I. Ich stimme Barcan und Kripke zu: Wenn zwei Dinge tatsächlich ein und dasselbe sind, dann sind sie notwendigerweise ein und dasselbe. Soweit ich das beurteilen kann, ist dies nur die Aussage, dass für alle möglichen Welten oder Szenarien x genau dann existiert, wenn x existiert.

Wenn wir also sagen „Hesperus ist Phosphor“ oder „der Morgenstern ist der Abendstern“, drücken wir denselben Sachverhalt aus wie wenn wir sagen „Venus ist Venus“.

In Bezug auf die obigen Kommentare hat jobermark den zweiten dieser Sätze als de dicto gelesen , wenn die beabsichtigte Lesart von Ihnen und Kripke de re ist. Um ein klassisches Beispiel für diese Unterscheidung zu geben, bedenken Sie, was jemand sagt, wenn er sagt: "Der 44. Präsident der Vereinigten Staaten ist zwangsläufig Obama." Die De-Re -Lektüre ist, dass Obama notwendigerweise Obama ist: Das Objekt, auf das sich „der 44. PotUS“ bezieht, ist das, was eine gewisse Eigenschaft behauptet (dh notwendigerweise mit Obama identisch ist). Wer den Platz des 44. PotUS einnimmt, ist, de dicto , zwangsläufig identisch mit Obama: Die Beschreibung des "44. PotUS" beziehe sich immer auf etwas Identisches mit Obama,

II. Im Gegensatz zu Ihrer Behauptung, dass A = A N(A = A) mit sich bringt, ist dies nicht für alle seine Instanzen wahr, weil es nur ein Theorem der (irgendeiner Version von) Modallogik ist, denke ich, sondern weil die Welt (notwendigerweise) ist so, und die Axiome der Logik erfassen, wie die Welt (notwendigerweise) ist.
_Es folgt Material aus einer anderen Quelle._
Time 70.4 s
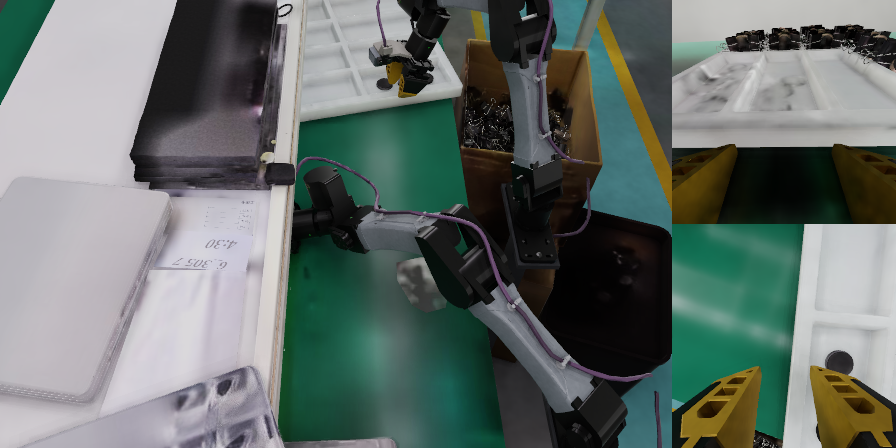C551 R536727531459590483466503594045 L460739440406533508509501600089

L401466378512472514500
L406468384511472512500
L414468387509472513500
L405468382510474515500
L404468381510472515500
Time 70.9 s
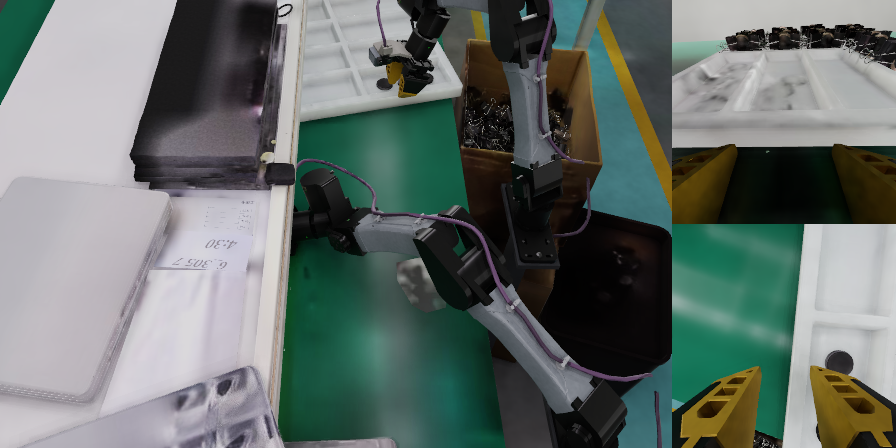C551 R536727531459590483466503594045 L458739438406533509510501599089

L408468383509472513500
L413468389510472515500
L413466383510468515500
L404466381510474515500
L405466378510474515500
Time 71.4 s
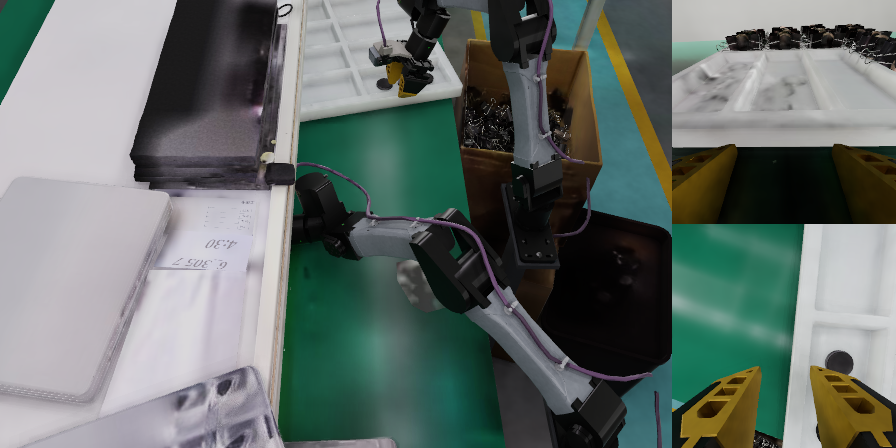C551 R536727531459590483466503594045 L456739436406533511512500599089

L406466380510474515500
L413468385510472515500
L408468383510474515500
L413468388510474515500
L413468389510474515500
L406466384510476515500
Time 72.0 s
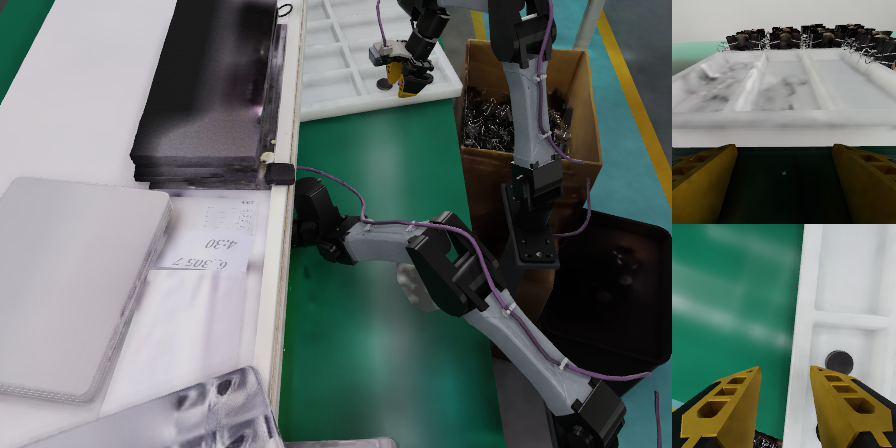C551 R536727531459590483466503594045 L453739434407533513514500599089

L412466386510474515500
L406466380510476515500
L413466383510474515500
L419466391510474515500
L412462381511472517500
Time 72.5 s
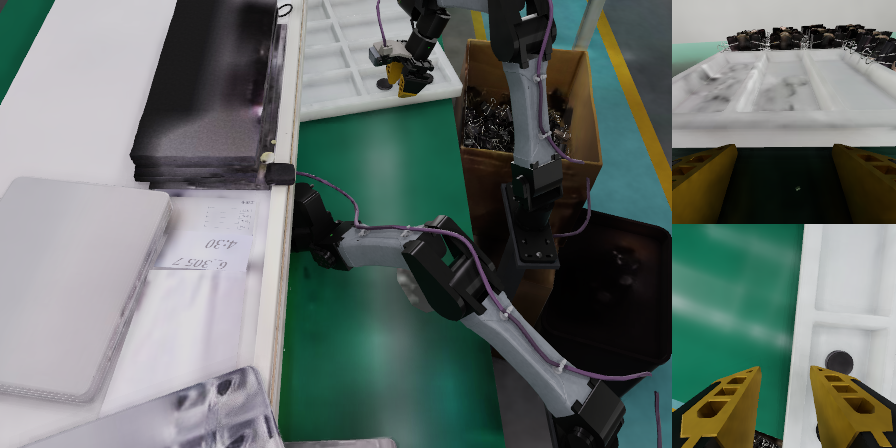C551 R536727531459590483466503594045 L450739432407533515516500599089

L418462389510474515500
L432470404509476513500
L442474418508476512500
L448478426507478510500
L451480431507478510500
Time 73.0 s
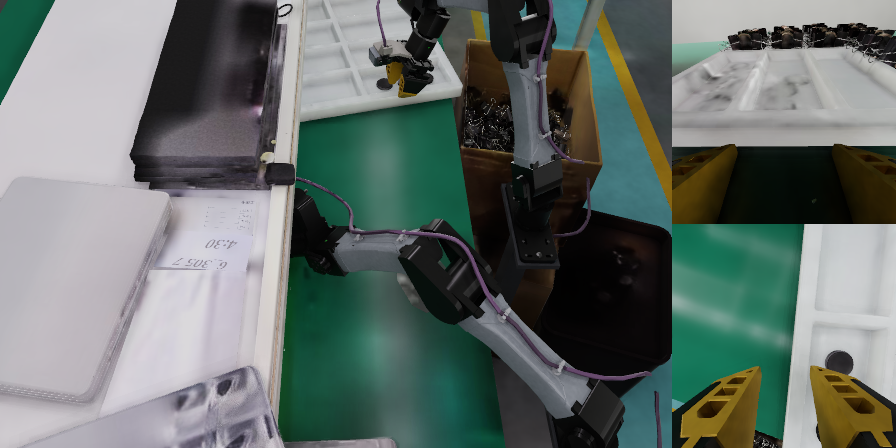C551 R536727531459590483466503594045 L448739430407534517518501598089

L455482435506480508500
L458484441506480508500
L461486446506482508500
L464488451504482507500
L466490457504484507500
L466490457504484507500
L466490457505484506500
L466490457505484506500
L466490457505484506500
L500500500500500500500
Anders als Quine angesichts Ihres Einwands behaupten müsste, ist A = A oder N(A = A) nicht in allen Fällen wahr, weil wir es so definiert haben, sondern weil die Dinge in Wirklichkeit so sind, dass etwas nicht hätte sein können numerisch von sich selbst verschieden. (Ich lese „=“ natürlich als Behauptung einer numerischen Identität. Wenn ich „=“ als Behauptung einer qualitativen Identität lese, ergibt sich eine kontingente Aussage: Der Morgenstern unterscheidet sich jetzt von dem, was er selbst vor einiger Zeit war.)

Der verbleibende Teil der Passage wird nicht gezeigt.